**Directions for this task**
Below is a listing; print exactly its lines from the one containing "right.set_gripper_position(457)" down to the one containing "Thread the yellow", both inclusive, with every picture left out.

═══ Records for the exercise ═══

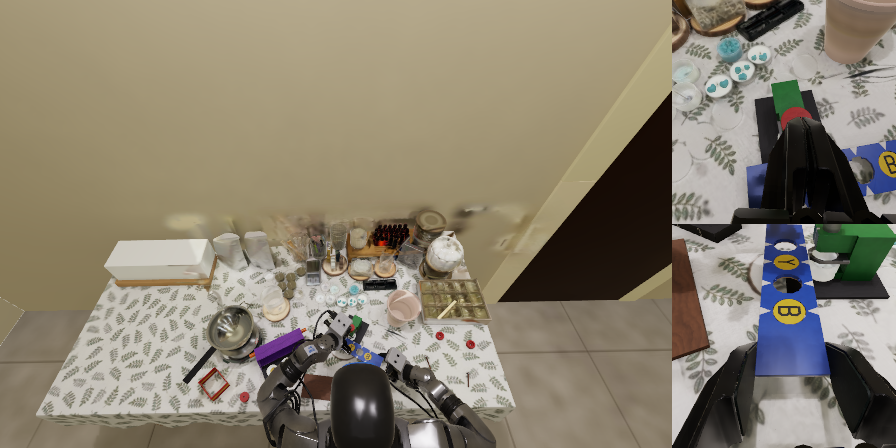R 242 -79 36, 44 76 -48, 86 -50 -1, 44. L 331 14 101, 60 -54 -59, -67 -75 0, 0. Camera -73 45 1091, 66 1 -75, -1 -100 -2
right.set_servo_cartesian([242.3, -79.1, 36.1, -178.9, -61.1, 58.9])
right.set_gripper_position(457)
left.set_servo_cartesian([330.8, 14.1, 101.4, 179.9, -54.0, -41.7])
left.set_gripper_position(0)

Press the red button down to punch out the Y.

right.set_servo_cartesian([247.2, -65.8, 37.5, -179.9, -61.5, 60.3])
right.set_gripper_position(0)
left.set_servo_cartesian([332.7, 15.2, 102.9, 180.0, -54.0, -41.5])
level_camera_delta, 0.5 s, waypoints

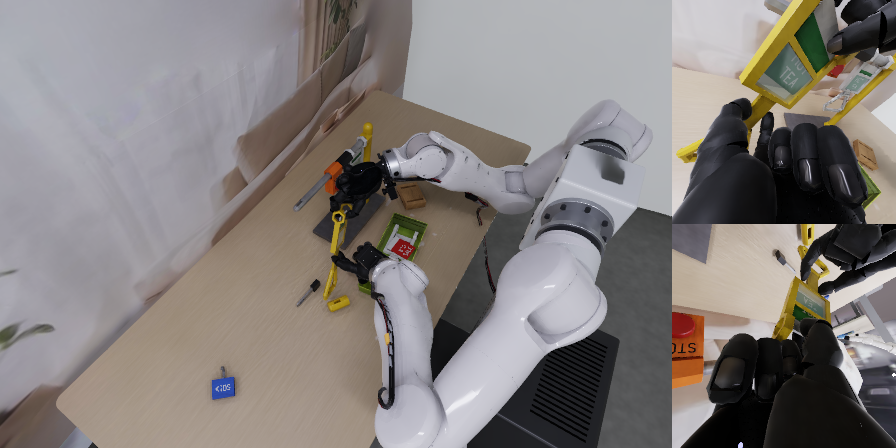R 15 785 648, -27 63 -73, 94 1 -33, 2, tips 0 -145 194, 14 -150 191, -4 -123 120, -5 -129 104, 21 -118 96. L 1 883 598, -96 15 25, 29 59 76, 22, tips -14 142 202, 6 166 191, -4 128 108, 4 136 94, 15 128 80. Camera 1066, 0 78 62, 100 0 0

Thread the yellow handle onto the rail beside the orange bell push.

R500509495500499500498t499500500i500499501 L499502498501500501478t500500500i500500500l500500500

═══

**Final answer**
right.set_gripper_position(457)
left.set_servo_cartesian([330.8, 14.1, 101.4, 179.9, -54.0, -41.7])
left.set_gripper_position(0)

Press the red button down to punch out the Y.

right.set_servo_cartesian([247.2, -65.8, 37.5, -179.9, -61.5, 60.3])
right.set_gripper_position(0)
left.set_servo_cartesian([332.7, 15.2, 102.9, 180.0, -54.0, -41.5])
level_camera_delta, 0.5 s, waypoints

R 15 785 648, -27 63 -73, 94 1 -33, 2, tips 0 -145 194, 14 -150 191, -4 -123 120, -5 -129 104, 21 -118 96. L 1 883 598, -96 15 25, 29 59 76, 22, tips -14 142 202, 6 166 191, -4 128 108, 4 136 94, 15 128 80. Camera 1066, 0 78 62, 100 0 0

Thread the yellow handle onto the rail beside the orange bell push.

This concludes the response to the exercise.